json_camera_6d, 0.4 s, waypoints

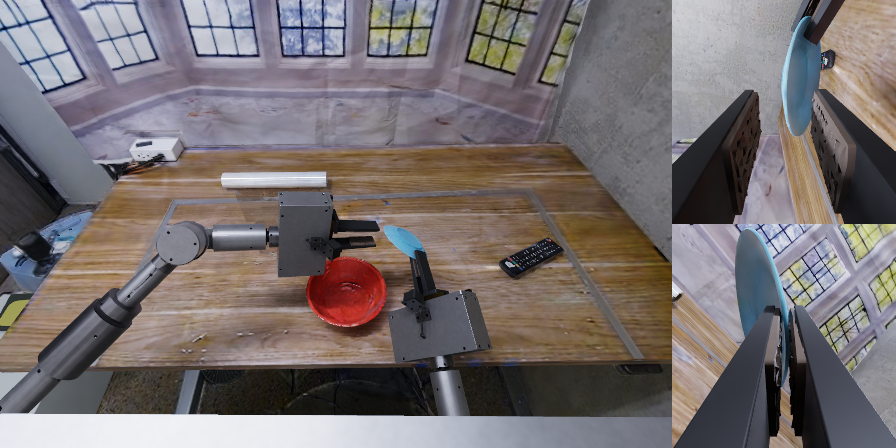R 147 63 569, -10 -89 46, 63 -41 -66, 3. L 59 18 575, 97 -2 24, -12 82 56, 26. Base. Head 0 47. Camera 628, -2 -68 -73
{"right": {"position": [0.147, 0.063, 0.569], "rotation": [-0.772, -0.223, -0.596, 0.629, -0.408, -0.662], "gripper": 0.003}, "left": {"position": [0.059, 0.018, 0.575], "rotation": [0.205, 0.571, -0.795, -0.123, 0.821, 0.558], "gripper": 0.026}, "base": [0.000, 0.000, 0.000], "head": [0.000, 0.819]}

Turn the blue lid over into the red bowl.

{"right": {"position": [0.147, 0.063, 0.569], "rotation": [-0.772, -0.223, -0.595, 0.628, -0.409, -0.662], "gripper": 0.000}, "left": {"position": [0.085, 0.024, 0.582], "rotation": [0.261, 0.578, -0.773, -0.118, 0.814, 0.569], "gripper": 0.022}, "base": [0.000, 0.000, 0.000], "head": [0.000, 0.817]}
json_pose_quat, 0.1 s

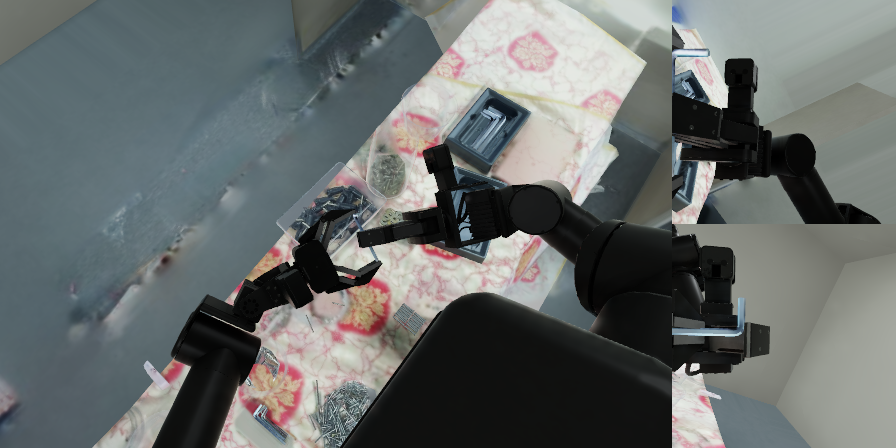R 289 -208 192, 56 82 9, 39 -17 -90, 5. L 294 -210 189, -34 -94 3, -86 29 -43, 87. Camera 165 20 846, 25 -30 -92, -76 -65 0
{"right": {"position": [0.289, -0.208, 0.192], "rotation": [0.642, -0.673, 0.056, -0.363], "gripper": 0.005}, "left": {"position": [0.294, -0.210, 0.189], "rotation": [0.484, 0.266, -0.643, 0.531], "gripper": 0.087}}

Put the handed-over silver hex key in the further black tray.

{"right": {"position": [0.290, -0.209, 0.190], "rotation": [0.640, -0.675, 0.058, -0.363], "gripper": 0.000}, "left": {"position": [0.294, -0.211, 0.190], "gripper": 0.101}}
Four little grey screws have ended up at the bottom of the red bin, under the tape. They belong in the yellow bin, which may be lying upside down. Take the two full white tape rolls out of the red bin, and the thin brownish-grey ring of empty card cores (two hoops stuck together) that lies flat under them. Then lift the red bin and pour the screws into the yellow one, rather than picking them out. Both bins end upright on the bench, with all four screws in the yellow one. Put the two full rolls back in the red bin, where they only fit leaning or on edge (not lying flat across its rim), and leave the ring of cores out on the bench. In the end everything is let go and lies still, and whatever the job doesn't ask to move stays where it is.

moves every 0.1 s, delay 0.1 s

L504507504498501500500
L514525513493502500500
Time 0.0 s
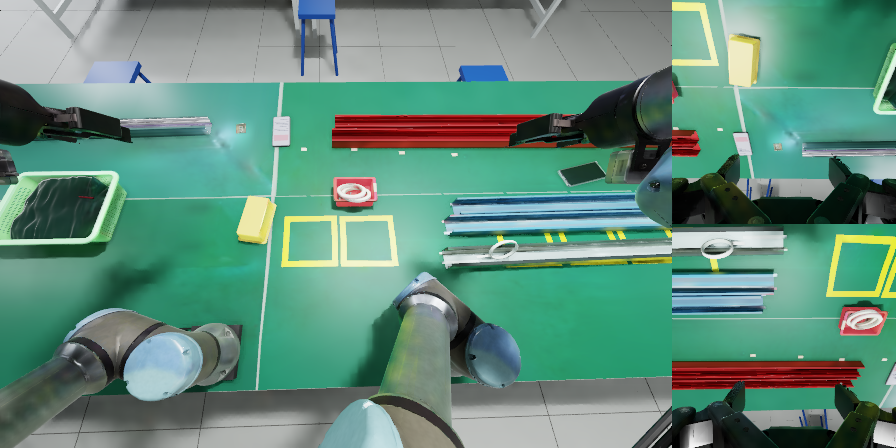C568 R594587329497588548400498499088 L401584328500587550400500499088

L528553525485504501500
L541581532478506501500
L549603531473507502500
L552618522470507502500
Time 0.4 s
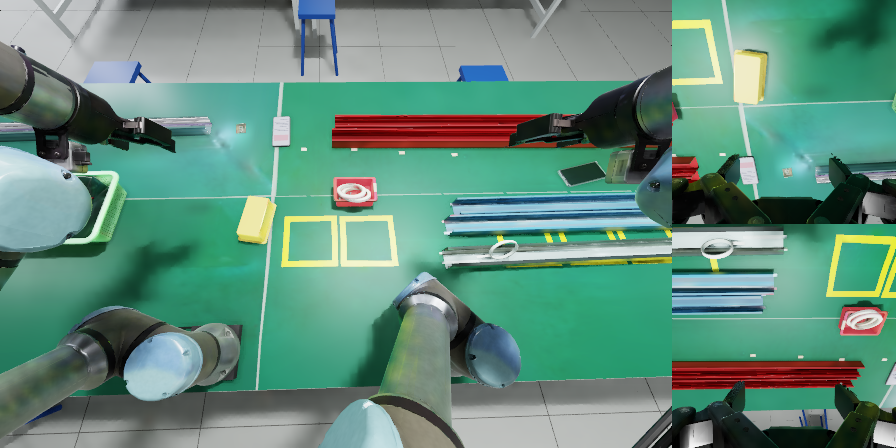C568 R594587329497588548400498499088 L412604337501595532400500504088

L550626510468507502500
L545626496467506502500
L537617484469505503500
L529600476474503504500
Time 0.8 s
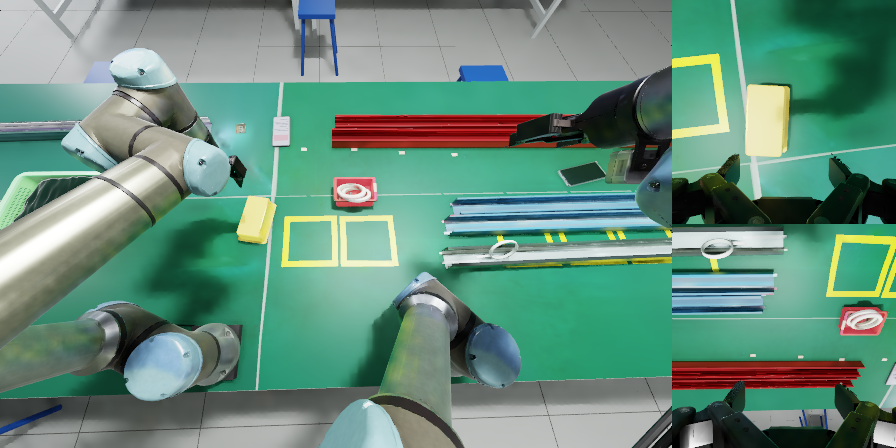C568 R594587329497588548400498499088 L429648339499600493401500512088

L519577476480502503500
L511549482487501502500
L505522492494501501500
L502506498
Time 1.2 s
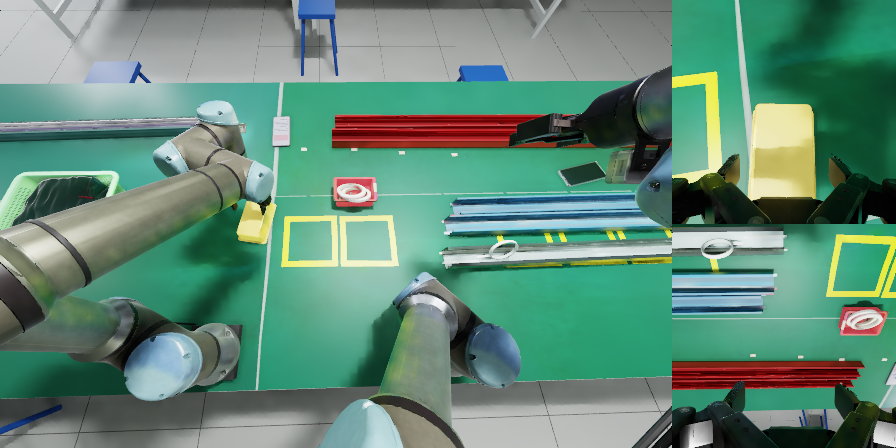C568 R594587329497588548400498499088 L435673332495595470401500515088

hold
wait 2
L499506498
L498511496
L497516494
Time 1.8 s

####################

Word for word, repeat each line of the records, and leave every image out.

json_camera_6d, 0.4 s, waypoints

R 147 63 569, -10 -89 46, 63 -41 -66, 3. L 59 18 575, 97 -2 24, -12 82 56, 26. Base. Head 0 47. Camera 628, -2 -68 -73
{"right": {"position": [0.147, 0.063, 0.569], "rotation": [-0.772, -0.223, -0.596, 0.629, -0.408, -0.662], "gripper": 0.003}, "left": {"position": [0.059, 0.018, 0.575], "rotation": [0.205, 0.571, -0.795, -0.123, 0.821, 0.558], "gripper": 0.026}, "base": [0.000, 0.000, 0.000], "head": [0.000, 0.819]}

Turn the blue lid over into the red bowl.

{"right": {"position": [0.147, 0.063, 0.569], "rotation": [-0.772, -0.223, -0.595, 0.628, -0.409, -0.662], "gripper": 0.000}, "left": {"position": [0.085, 0.024, 0.582], "rotation": [0.261, 0.578, -0.773, -0.118, 0.814, 0.569], "gripper": 0.022}, "base": [0.000, 0.000, 0.000], "head": [0.000, 0.817]}
json_pose_quat, 0.1 s

R 289 -208 192, 56 82 9, 39 -17 -90, 5. L 294 -210 189, -34 -94 3, -86 29 -43, 87. Camera 165 20 846, 25 -30 -92, -76 -65 0
{"right": {"position": [0.289, -0.208, 0.192], "rotation": [0.642, -0.673, 0.056, -0.363], "gripper": 0.005}, "left": {"position": [0.294, -0.210, 0.189], "rotation": [0.484, 0.266, -0.643, 0.531], "gripper": 0.087}}

Put the handed-over silver hex key in the further black tray.

{"right": {"position": [0.290, -0.209, 0.190], "rotation": [0.640, -0.675, 0.058, -0.363], "gripper": 0.000}, "left": {"position": [0.294, -0.211, 0.190], "gripper": 0.101}}
Four little grey screws have ended up at the bottom of the red bin, under the tape. They belong in the yellow bin, which may be lying upside down. Take the two full white tape rolls out of the red bin, and the thin brownish-grey ring of empty card cores (two hoops stuck together) that lies flat under them. Then lift the red bin and pour the screws into the yellow one, rather than picking them out. Both bins end upright on the bench, with all four screws in the yellow one. Put the two full rolls back in the red bin, where they only fit leaning or on edge (not lying flat across its rim), and leave the ring of cores out on the bench. In the end everything is let go and lies still, and whatever the job doesn't ask to move stays where it is.

moves every 0.1 s, delay 0.1 s

L504507504498501500500
L514525513493502500500
Time 0.0 s
C568 R594587329497588548400498499088 L401584328500587550400500499088

L528553525485504501500
L541581532478506501500
L549603531473507502500
L552618522470507502500
Time 0.4 s
C568 R594587329497588548400498499088 L412604337501595532400500504088

L550626510468507502500
L545626496467506502500
L537617484469505503500
L529600476474503504500
Time 0.8 s
C568 R594587329497588548400498499088 L429648339499600493401500512088

L519577476480502503500
L511549482487501502500
L505522492494501501500
L502506498
Time 1.2 s
C568 R594587329497588548400498499088 L435673332495595470401500515088

hold
wait 2
L499506498
L498511496
L497516494
Time 1.8 s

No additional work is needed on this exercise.